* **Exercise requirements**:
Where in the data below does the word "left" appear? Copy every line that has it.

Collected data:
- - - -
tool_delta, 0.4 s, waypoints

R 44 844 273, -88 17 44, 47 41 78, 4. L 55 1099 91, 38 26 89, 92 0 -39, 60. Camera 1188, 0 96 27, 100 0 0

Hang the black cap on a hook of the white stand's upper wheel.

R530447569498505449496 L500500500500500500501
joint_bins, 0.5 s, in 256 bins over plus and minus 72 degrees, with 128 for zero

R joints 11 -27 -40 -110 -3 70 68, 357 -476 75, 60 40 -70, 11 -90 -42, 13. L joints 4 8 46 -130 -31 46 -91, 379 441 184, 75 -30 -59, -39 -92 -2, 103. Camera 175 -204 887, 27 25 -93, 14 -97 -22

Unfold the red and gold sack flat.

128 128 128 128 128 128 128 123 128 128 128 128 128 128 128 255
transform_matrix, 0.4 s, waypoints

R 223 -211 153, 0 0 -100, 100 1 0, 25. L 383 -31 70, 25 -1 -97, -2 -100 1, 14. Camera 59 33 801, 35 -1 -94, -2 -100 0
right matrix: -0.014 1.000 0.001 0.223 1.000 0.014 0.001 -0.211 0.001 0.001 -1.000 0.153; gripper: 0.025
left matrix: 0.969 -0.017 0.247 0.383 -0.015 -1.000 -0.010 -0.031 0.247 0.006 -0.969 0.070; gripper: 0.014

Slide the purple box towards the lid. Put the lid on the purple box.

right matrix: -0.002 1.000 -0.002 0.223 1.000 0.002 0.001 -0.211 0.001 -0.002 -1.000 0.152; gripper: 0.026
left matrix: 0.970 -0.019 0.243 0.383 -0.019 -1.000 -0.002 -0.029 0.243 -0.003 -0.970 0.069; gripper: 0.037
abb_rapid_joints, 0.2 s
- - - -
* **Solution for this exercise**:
left matrix: 0.969 -0.017 0.247 0.383 -0.015 -1.000 -0.010 -0.031 0.247 0.006 -0.969 0.070; gripper: 0.014
left matrix: 0.970 -0.019 0.243 0.383 -0.019 -1.000 -0.002 -0.029 0.243 -0.003 -0.970 0.069; gripper: 0.037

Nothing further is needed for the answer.